Social Medicine Unit, College of Medicine, University of the Philippines Manila, 547 P. Gil St., Ermita, Manila 1000 Philippines.
Soc Sci Med. 2012 Nov;75(10):1820-7. doi: 10.1016/j.socscimed.2012.07.027. Epub 2012 Aug 6.
The study was undertaken to determine, from the patient's perspective, the comparative effectiveness of locally established financial protection mechanisms particularly for indigent and severely-ill hospitalized patients. Data was obtained from a survey conducted in 2010 in Philippine provinces which were part of the Health Systems Development Project and involved 449 patients from selected private and public hospitals. Direct medical expenses incurred during the confinement period, whether already paid for prior to or only billed upon discharge, were initially considered. Expenses were found to be generally larger for the more severely ill and lower for the poor. Hospital-provided discounts and social health insurance (PhilHealth) reimbursements were the financial protection mechanisms evaluated in this study. In average terms, only up to 46% of inpatient expenses were potentially covered by the combined financial support. Depending on the hospital type, 28-42% of submitted PhilHealth claims were invalidated. Multiple linear regression analysis was utilized to determine the relationship of the same set of patients' demographic characteristics, socioeconomic status, severity of illness, and hospital assignments with selected expense categories and financial protection measures. Pre-discharge expenditures were significantly higher in public hospitals. The very ill also faced significantly larger expenses, including those for final hospital charges. Hospital-derived discounts provided significantly more support for indigent as well as very sick patients. The amounts for verified PhilHealth claims were significantly greater for the moderately-ill and, incongruously, the financially better-off patients. Sponsored Program members, supposed indigents enjoying fully-subsidized PhilHealth enrollment, qualified for higher mean reimbursements. However, there was a weak correlation between such patients and those identified as poor by the hospital social service staff. Thus, while hospital discounts, subsidies for practical purposes, and PhilHealth reimbursements progressively supported sicker patients, discounts were more responsive in assisting the poor. PhilHealth processes therefore need to be improved so as to more effectively support indigent patients.

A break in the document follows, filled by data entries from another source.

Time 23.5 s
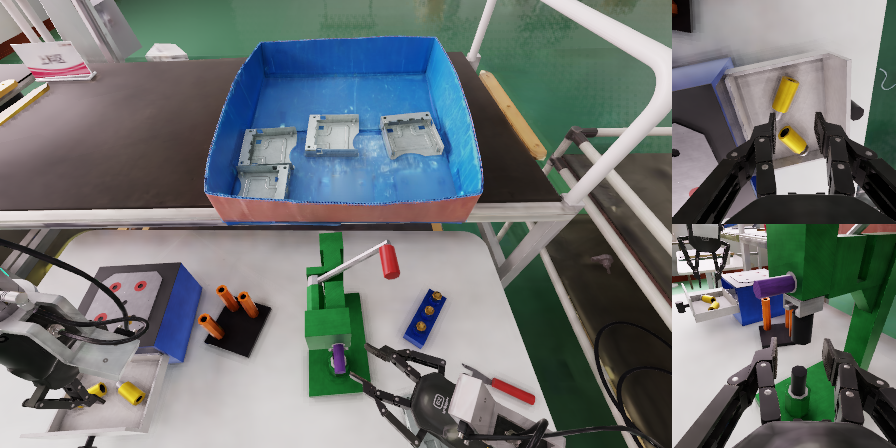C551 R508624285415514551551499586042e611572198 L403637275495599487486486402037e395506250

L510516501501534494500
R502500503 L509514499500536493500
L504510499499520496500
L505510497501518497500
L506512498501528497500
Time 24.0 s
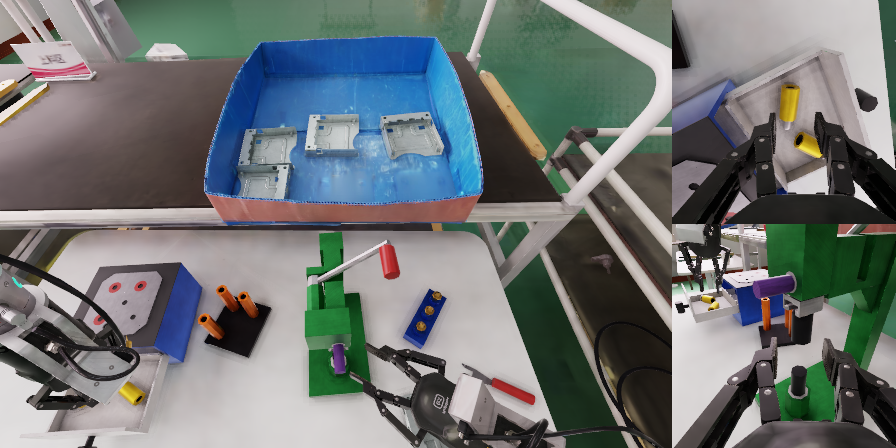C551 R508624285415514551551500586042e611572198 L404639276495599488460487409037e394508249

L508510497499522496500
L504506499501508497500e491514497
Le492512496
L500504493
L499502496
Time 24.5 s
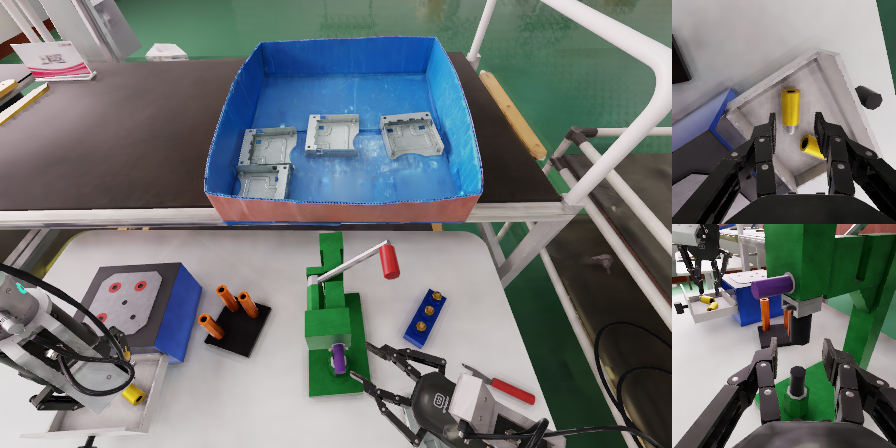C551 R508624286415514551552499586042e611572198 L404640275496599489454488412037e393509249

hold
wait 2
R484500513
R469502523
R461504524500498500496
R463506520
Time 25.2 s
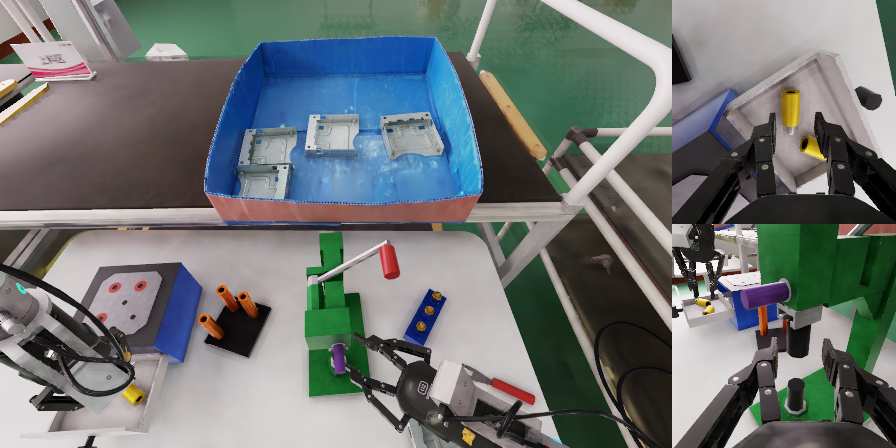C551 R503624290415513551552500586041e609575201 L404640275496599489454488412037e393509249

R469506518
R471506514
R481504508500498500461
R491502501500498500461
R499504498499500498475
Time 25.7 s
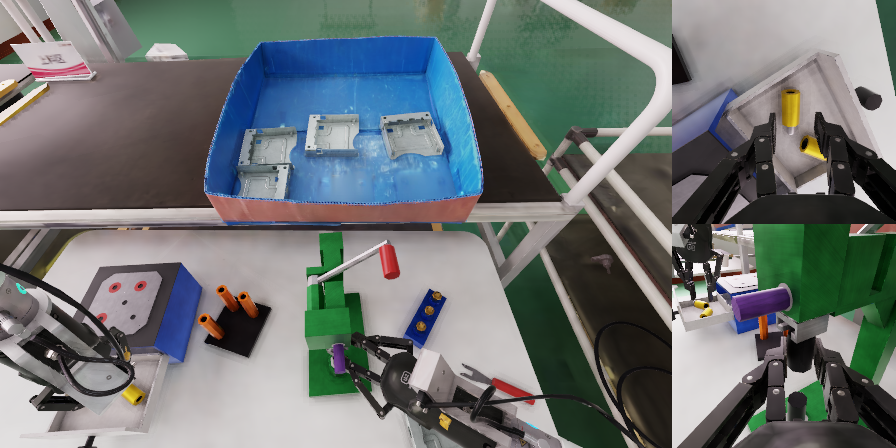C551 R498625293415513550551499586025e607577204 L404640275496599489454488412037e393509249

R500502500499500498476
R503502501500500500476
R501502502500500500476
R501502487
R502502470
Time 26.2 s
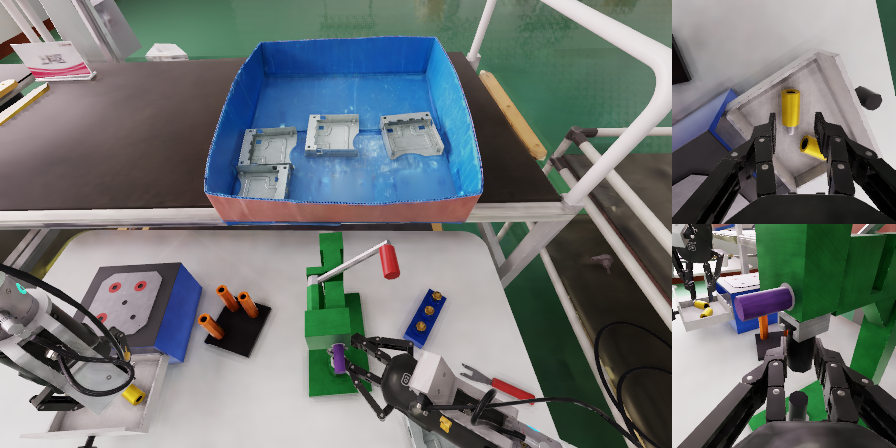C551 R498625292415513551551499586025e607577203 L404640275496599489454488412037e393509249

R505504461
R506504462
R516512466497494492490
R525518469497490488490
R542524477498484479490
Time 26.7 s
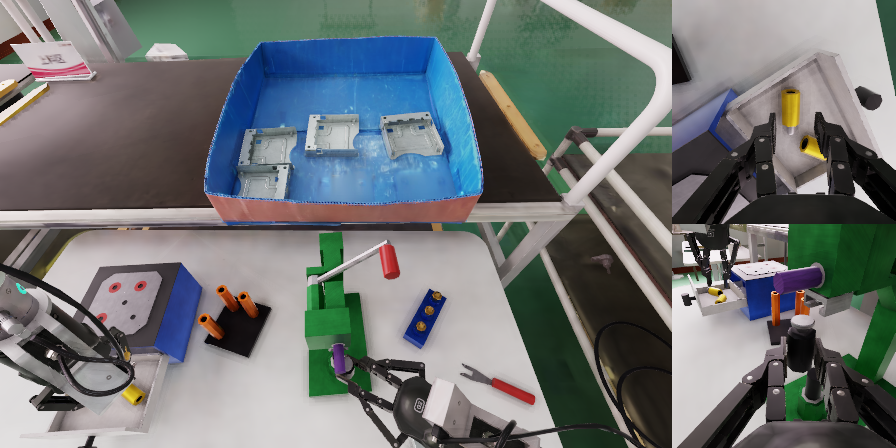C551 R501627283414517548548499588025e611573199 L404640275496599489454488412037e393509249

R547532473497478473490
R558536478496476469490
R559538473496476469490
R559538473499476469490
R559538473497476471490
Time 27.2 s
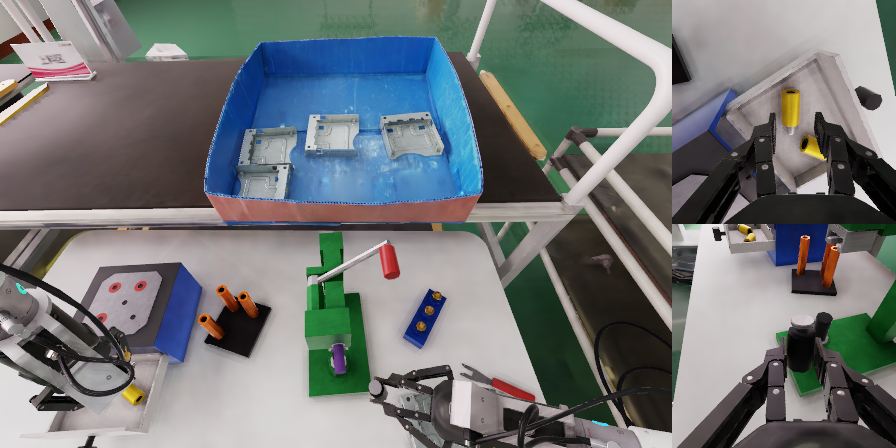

本研究旨在从患者的角度出发,评估当地建立的金融保障机制,特别是针对贫困和重病住院患者的效果。数据来自于 2010 年在菲律宾部分省份开展的一项调查,这些省份属于卫生系统发展项目的一部分,涉及 449 名来自选定的私立和公立医院的患者。最初考虑了患者在住院期间产生的直接医疗费用,这些费用要么是在住院前支付,要么是在出院时才开具账单。研究发现,病情较重的患者的费用普遍较高,而贫困患者的费用则较低。本研究评估了医院提供的折扣和社会医疗保险(PhilHealth)报销这两种金融保障机制。平均而言,只有 46%的住院费用可能得到联合金融支持的覆盖。根据医院类型的不同,提交的 PhilHealth 报销申请中有 28-42%被认定为无效。本研究采用多元线性回归分析方法,确定了同一组患者的人口统计学特征、社会经济地位、疾病严重程度和医院分类与选定费用类别和金融保障措施之间的关系。在公立医院,患者在出院前的支出明显更高。病情非常严重的患者还面临着更大的费用,包括最终的医院费用。医院提供的折扣对贫困和重病患者提供了更多的支持。经核实的 PhilHealth 报销金额在病情中等的患者和经济状况较好的患者中显著更高。参与赞助计划的患者,即享受全额补贴的 PhilHealth 参保的贫困人群,有资格获得更高的平均报销额。然而,这些患者与医院社会服务人员认定的贫困患者之间相关性较弱。因此,虽然医院折扣、实际上的补贴以及 PhilHealth 报销逐渐支持病情较重的患者,但折扣更能有效地帮助贫困患者。因此,需要改进 PhilHealth 的报销流程,以更有效地支持贫困患者。